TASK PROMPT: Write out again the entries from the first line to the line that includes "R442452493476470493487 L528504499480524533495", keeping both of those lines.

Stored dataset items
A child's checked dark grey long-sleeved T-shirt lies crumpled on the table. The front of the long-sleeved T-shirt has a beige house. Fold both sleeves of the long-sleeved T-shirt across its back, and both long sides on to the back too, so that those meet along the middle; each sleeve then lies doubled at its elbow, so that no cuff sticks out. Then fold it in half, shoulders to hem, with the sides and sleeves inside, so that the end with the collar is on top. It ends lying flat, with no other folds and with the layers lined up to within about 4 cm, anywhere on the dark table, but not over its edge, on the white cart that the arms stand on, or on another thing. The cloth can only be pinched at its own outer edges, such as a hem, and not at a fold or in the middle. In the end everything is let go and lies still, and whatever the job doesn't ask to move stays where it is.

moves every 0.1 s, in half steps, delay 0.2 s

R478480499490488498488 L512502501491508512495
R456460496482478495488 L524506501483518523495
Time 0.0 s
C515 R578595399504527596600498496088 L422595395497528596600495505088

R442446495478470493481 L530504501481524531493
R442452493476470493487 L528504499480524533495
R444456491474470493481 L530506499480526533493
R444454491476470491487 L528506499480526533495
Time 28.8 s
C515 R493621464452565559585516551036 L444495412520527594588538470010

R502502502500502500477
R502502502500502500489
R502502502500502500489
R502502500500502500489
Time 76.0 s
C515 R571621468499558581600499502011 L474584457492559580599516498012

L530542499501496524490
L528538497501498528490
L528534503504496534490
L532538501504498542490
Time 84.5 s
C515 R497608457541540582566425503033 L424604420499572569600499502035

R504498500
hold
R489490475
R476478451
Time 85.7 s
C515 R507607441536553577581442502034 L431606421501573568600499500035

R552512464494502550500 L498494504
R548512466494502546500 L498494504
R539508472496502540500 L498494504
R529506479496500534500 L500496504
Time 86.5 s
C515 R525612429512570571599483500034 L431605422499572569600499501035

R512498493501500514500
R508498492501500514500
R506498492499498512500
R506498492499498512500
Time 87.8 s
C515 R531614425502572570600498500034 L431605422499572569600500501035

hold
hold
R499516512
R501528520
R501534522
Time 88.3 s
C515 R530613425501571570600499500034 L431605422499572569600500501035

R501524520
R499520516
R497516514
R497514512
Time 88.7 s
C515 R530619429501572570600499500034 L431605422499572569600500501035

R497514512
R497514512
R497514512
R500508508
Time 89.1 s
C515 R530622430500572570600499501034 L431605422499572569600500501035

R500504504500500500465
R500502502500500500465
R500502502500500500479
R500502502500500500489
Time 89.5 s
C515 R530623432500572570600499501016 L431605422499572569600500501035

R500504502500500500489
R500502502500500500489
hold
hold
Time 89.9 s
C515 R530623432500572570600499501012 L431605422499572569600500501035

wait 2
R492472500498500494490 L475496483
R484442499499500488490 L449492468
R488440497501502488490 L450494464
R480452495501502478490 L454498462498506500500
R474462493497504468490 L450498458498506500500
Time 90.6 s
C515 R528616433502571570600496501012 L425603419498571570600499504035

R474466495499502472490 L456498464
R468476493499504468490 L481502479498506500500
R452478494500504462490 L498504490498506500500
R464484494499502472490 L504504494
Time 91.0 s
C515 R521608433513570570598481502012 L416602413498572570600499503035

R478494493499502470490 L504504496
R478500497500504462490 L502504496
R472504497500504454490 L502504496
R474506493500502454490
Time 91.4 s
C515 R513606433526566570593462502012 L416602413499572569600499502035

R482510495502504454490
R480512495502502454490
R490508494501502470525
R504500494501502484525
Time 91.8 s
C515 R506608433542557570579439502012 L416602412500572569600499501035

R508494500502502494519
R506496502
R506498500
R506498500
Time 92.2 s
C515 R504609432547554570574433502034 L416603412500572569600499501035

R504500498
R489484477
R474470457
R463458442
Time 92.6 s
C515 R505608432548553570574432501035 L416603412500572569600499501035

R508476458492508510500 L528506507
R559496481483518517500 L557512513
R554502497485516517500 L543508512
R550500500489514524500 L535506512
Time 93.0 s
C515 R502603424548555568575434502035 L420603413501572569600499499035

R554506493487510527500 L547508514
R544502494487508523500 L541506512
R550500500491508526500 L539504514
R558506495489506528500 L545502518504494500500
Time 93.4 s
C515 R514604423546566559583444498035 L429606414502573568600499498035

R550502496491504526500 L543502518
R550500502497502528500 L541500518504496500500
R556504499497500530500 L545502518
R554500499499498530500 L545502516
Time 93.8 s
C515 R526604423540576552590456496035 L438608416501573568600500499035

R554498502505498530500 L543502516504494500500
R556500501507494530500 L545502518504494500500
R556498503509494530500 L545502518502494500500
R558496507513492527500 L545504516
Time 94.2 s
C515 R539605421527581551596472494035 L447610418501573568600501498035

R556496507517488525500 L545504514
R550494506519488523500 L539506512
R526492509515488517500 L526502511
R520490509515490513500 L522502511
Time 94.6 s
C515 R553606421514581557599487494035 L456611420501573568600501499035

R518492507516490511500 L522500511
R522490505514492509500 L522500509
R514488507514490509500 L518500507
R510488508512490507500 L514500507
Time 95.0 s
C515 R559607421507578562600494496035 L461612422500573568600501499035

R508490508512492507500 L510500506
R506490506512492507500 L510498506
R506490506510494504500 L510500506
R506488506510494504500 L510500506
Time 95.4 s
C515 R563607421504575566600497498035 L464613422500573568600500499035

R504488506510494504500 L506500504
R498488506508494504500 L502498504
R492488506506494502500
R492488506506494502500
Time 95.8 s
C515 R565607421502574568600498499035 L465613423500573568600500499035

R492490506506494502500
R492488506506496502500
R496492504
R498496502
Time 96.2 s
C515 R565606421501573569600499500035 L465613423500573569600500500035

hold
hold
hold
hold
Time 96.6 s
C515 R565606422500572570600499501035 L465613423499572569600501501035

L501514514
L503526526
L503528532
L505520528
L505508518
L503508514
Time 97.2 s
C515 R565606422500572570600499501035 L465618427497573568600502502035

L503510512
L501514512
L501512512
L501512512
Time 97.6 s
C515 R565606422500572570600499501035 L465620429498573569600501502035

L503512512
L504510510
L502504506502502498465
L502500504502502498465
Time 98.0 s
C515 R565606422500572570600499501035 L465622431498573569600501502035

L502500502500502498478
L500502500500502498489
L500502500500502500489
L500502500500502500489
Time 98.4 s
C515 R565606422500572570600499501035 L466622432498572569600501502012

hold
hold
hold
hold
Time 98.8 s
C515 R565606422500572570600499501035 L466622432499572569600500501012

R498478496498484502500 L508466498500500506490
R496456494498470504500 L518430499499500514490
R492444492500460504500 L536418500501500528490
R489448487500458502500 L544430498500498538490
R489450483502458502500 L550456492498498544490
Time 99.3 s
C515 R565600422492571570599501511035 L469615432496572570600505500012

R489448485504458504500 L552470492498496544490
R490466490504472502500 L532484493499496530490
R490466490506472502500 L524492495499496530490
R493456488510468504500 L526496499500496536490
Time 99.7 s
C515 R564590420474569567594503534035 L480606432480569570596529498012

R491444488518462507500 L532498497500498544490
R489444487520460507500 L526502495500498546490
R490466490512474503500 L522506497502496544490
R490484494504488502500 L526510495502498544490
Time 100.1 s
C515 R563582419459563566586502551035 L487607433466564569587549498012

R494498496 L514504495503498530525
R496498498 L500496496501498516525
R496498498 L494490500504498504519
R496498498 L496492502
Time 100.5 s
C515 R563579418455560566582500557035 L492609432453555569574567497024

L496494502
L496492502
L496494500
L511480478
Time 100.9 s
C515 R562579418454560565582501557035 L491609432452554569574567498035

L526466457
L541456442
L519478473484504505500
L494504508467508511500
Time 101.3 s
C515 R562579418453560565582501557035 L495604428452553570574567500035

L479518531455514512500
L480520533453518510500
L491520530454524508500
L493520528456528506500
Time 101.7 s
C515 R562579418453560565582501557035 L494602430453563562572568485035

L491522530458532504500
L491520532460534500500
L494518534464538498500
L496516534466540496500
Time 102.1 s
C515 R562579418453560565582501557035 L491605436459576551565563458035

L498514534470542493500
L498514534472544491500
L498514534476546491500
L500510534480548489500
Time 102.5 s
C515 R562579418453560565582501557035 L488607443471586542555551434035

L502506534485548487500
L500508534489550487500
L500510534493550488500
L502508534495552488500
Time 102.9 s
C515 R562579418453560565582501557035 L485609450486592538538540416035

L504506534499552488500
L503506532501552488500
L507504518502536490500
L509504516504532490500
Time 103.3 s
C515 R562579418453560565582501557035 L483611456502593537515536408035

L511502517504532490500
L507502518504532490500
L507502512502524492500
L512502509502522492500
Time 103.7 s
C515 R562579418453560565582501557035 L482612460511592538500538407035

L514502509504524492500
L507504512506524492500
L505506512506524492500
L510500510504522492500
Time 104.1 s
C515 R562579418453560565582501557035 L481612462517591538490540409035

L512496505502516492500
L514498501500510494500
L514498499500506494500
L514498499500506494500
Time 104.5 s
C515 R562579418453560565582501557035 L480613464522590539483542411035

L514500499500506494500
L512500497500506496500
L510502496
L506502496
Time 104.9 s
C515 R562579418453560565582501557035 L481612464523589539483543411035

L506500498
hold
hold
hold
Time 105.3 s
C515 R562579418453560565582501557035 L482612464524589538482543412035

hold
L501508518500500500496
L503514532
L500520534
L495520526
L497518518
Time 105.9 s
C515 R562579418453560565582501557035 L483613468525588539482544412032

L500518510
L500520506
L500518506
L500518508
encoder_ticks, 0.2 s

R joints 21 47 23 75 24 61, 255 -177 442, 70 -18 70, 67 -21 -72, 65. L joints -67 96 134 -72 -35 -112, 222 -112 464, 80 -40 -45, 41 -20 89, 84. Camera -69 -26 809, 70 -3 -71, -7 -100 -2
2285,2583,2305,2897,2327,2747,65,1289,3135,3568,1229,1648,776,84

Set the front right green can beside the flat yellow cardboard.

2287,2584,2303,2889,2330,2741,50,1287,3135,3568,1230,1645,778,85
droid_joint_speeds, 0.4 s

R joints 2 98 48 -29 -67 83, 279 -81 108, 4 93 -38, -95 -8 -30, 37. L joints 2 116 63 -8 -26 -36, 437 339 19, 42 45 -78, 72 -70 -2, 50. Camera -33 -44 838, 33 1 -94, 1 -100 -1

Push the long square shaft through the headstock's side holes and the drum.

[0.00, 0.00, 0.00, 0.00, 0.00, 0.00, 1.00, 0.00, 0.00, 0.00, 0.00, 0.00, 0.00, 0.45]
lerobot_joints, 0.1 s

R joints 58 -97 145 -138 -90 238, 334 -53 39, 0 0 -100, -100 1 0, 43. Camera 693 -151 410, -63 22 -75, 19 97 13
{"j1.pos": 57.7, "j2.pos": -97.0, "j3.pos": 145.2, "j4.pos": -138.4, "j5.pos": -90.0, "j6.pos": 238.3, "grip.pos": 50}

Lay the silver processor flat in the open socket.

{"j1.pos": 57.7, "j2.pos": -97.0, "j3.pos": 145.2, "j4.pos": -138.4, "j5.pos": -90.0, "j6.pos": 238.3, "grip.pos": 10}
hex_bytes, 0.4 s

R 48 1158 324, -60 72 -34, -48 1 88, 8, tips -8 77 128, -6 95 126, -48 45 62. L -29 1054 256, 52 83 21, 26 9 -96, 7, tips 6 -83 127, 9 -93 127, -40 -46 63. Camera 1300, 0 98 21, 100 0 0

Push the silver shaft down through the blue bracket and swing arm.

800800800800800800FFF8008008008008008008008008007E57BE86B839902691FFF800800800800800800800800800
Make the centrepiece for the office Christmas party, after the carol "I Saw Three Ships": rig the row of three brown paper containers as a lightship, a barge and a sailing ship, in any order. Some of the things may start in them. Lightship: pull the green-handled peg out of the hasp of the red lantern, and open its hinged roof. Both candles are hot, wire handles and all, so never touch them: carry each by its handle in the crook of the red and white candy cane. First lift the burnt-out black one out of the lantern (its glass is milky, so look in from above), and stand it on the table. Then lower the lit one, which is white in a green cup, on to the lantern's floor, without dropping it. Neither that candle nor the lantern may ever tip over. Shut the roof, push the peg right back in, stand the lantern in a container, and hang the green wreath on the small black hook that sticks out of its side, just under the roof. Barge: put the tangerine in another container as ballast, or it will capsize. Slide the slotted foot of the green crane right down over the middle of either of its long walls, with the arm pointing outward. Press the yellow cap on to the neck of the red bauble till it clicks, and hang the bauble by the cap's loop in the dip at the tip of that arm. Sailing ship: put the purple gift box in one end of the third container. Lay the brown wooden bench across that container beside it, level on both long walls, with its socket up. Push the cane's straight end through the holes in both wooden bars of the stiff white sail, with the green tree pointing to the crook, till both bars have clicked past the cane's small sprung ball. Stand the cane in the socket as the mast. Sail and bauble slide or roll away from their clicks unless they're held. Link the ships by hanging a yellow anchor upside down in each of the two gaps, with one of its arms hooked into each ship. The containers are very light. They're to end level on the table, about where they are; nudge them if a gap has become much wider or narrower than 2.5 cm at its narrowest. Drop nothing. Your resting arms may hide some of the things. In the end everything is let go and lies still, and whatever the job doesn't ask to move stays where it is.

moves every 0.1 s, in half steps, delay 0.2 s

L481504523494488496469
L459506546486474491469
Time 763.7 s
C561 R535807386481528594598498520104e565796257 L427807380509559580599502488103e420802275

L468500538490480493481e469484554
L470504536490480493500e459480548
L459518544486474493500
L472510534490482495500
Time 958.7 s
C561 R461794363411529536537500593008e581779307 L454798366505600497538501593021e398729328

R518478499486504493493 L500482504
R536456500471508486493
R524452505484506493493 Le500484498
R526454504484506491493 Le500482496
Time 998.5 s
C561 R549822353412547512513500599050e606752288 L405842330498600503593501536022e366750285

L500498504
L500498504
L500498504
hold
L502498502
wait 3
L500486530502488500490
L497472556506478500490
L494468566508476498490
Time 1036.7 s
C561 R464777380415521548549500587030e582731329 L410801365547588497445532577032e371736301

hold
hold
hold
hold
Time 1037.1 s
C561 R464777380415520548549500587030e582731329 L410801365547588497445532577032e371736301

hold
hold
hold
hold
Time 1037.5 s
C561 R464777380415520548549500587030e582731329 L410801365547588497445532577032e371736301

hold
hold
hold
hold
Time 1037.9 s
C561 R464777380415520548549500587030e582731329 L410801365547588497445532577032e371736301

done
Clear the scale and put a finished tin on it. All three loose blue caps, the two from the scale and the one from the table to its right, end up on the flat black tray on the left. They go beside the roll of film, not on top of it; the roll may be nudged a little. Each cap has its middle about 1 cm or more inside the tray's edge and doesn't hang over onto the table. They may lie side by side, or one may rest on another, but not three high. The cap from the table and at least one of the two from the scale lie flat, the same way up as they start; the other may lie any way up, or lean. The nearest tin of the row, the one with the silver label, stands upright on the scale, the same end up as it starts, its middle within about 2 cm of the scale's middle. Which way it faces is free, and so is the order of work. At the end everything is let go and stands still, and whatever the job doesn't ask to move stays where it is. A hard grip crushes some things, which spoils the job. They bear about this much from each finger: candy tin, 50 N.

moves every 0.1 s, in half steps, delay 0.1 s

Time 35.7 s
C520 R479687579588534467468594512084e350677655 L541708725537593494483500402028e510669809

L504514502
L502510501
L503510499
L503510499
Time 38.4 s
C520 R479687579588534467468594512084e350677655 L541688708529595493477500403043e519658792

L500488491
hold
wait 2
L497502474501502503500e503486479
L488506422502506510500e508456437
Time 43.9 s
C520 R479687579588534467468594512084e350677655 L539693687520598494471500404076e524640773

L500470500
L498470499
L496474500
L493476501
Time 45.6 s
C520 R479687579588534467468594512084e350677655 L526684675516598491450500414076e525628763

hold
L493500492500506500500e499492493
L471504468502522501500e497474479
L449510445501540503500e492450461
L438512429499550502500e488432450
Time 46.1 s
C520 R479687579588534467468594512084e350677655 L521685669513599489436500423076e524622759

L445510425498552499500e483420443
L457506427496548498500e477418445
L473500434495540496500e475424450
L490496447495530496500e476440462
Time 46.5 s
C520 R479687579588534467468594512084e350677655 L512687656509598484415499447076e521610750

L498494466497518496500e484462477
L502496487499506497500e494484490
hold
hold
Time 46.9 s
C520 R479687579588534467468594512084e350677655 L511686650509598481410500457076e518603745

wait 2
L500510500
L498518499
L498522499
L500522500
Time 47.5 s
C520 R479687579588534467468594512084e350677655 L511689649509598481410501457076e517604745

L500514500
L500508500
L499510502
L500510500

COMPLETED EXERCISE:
A child's checked dark grey long-sleeved T-shirt lies crumpled on the table. The front of the long-sleeved T-shirt has a beige house. Fold both sleeves of the long-sleeved T-shirt across its back, and both long sides on to the back too, so that those meet along the middle; each sleeve then lies doubled at its elbow, so that no cuff sticks out. Then fold it in half, shoulders to hem, with the sides and sleeves inside, so that the end with the collar is on top. It ends lying flat, with no other folds and with the layers lined up to within about 4 cm, anywhere on the dark table, but not over its edge, on the white cart that the arms stand on, or on another thing. The cloth can only be pinched at its own outer edges, such as a hem, and not at a fold or in the middle. In the end everything is let go and lies still, and whatever the job doesn't ask to move stays where it is.

moves every 0.1 s, in half steps, delay 0.2 s

R478480499490488498488 L512502501491508512495
R456460496482478495488 L524506501483518523495
Time 0.0 s
C515 R578595399504527596600498496088 L422595395497528596600495505088

R442446495478470493481 L530504501481524531493
R442452493476470493487 L528504499480524533495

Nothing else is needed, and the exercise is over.